- Cover art depicting Reila
- Developer: Sukeban Games
- Publisher: Sukeban Games
- Director: Christopher Ortiz
- Artists: Christopher Ortiz; Merengedoll;
- Writer: Christopher Ortiz
- Composer: Juneji
- Engine: Unity
- Platform: Windows
- Release: 2026
- Mode: Single-player

= .45 Parabellum Bloodhound =

Upcoming video game

.45 Parabellum Bloodhound: Cyberpunk Active Time Action (Note: Stylized in all caps) is an upcoming video game developed and published by Sukeban Games. It follows Reila Mikazuchi, a former mercenary attempting to return to her previous life. The player explores the game's world, interacts with non-playable characters, and engages in combat. The game's concept originated during game director and writer Christopher Ortiz's high school years. With this project, Ortiz aimed to minimize external influences to create a more distinctive experience compared to his 2016 game VA-11 Hall-A.
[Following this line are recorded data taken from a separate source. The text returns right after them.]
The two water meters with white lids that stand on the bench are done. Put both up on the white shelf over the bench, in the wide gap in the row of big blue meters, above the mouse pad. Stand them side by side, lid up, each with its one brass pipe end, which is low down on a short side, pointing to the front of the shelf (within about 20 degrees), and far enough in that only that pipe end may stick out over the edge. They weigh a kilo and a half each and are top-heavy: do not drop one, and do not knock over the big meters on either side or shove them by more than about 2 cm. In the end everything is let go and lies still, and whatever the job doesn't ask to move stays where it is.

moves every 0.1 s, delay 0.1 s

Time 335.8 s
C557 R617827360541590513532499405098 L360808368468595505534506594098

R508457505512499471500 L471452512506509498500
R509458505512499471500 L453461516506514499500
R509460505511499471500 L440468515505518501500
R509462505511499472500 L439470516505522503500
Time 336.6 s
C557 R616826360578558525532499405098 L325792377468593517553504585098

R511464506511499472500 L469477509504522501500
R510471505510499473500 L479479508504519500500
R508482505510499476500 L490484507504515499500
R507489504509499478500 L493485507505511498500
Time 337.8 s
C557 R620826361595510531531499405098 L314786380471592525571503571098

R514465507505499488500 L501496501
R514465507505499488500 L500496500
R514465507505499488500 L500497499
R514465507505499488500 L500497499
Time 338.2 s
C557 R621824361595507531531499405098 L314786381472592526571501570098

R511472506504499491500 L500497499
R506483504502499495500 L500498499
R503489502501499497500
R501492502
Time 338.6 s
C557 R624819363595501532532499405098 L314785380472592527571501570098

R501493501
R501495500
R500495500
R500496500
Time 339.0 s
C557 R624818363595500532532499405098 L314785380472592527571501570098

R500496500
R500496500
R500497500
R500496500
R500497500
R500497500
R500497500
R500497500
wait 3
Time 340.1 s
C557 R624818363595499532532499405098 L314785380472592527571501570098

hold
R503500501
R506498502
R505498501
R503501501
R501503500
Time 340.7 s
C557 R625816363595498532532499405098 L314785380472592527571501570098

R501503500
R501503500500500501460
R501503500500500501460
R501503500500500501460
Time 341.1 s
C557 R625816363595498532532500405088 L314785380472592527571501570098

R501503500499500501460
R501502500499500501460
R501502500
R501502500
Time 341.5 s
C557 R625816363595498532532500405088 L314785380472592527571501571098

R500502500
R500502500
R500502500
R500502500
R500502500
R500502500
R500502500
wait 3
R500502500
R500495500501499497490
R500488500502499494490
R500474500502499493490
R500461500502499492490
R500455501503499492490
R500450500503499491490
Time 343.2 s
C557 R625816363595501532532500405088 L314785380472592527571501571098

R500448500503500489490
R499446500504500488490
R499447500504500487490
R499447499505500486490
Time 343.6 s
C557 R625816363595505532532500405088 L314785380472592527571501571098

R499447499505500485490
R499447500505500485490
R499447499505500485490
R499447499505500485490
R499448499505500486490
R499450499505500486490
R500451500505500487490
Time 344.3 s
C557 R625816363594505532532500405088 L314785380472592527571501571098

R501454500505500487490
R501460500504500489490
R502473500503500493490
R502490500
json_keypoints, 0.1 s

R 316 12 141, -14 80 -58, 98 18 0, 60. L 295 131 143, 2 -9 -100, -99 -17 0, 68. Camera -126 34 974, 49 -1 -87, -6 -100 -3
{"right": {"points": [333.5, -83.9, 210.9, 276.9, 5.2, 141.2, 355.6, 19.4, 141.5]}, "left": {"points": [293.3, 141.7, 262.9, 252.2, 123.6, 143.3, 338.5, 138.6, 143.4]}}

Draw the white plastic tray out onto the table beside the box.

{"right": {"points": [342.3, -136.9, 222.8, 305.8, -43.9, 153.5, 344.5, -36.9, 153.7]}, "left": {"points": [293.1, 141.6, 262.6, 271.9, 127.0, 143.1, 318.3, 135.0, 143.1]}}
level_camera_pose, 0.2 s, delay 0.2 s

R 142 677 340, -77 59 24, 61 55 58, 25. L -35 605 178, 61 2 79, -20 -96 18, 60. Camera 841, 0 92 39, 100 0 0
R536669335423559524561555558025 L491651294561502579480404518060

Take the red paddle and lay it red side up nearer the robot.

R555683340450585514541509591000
.45 Parabellum Bloodhound is scheduled to release for Windows in 2026.

== Gameplay ==
.45 Parabellum Bloodhound is described by Sukeban Games as an "active time action" game. The player controls Reila Mikazuchi, a former mercenary attempting to return to her previous life. The combat system combines real-time and turn-based elements, with the action bar's filling speed determined by both character and weapon statistics. Once the bar is full, the player can pause time to execute offensive moves. While exploring the game world, the player uncovers secrets, interacts with non-playable characters, and engages in boss fights at the end of each level.

== Development and release ==
The concept for .45 Parabellum Bloodhound was conceived by Sukeban Games' game director and writer Christopher Ortiz and the project's programmer during their high school years. Following the release of VA-11 Hall-A in 2016, Sukeban began working on its sequel, N1RV Ann-A. However, it was eventually put on hold as .45 Parabellum Bloodhound became the studio's primary project. Developed under the working title "Project D" since 2019, the game underwent several reboots, with the final iteration in progress since approximately 2022. Within about two years, the developers completed five of seven planned story chapters and finalized most of the game's features. While VA-11 Hall-A drew heavily on various inspirations, Ortiz aimed to minimize external influences for .45 Parabellum Bloodhound, except for the "initial spark" for the combat system, inspired by the 1998 game Parasite Eve, and other mechanics. He described the game as a "uniquely Sukeban experience". It is being developed using the Unity engine.

Announced in July 2024, .45 Parabellum Bloodhound is scheduled to release for Windows in the summer of 2026.